Sending shockwaves through the manufacturing sector, the virus infection incident seen in early August at Taiwan Semiconductor Manufacturing Company (TSMC) has fueled great concerns among manufacturers over how to tackle information security (InfoSec) problems when entering the IIoT (industrial Internet of Things) manufacturing environment.
TSMC has indicated that the virus infection incident was mainly caused by human errors seen in the process of software installation at new fab equipment, leading to the spread of the variant virus of WannaCry to part of its fab tools and computer systems.

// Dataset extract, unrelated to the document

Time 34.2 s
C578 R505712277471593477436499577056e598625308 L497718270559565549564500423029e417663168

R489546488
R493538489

The incident has indicated that even TSMC, a paragon manufacturer long noted for stringent computer security management, can hardly 100% stall virus infection, not to mention small- to medium-size enterprises usually short of information security resources to counter malware invasions or hacker attacks.

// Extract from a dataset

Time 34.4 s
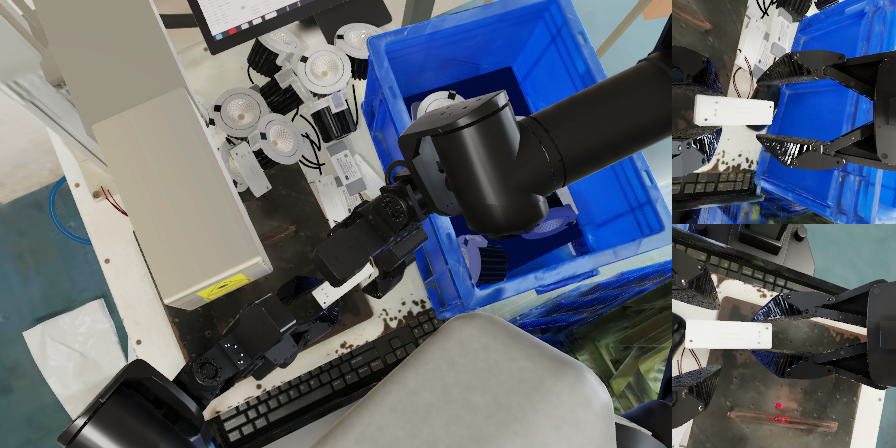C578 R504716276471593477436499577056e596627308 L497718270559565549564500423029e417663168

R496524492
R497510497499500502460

For enterprises operating in the IIoT environment, information security protection is no longer just a job for IT engineers, and it requires concerted efforts from all the departments including production management, information management, marketing, financial and even general affairs. Enterprises must enhance their information management, inject an accurate IIoT InfoSec concept into employees and work out standard operating procedures (SOP) for employees to follow, so as to effectively block InfoSec loopholes and possible threats from any channel.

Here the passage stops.